New non-β-lactam 4,4′-methylenedianiline compounds: design, synthesis and assessment of anti-β-lactamase activity

Abstract

Infectious disorders are among the dominant causes of death globally, and the β-Lactams are the most effective antibiotics for managing these disorders. Unfortunately, Antimicrobial resistance has been frequently observed internationally, represented by the bacterial β-lactamase which breaks down the β-lactam ring, consequently disabling these drugs. The use of β-lactamase inhibitors (e.g., clavulanic acid) combined with β-lactams can minimize bacterial resistance. Therefore, these challenges necessitate the exploration for new remedies with potential antimicrobial and anti-β-lactamase properties. This study utilizes docking design to synthesize and evaluate the antibacterial and anti-β-lactamase activities of new non-β-lactam 4,4'-methylenedianiline amides. The production of these amides was achieved through the reaction of carboxylic acids with 4,4'-methylenedianiline using the coupling agent N,N'-dicyclohexylcarbodiimide (DCC). After characterization of the new amides based on physical and spectral data, they were tested biologically against four strains of β-lactamase-producing Gram-positive and Gram-negative bacteria to assess their anti-β-lactamase activities and compared with that of clavulanic acid as a co-inhibitor with amoxicillin.
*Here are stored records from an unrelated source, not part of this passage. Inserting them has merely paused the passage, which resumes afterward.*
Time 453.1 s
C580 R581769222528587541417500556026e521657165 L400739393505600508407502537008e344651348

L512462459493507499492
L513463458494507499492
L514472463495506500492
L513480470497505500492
The resulting data indicate that all the synthesized compounds exhibited varying degrees of activity against the β-lactamases of all bacterial strains. The activity against P. aeruginosa was weaker than against Staph. aureus and E. coli. The observed activities were still weaker than that of the standard clavulanic acid. It has been determined that the β-lactamase active site favors hydrophobic substituents, and halogen atoms and the nitro group enhance the binding of these hydrophobic residues and potentiate it.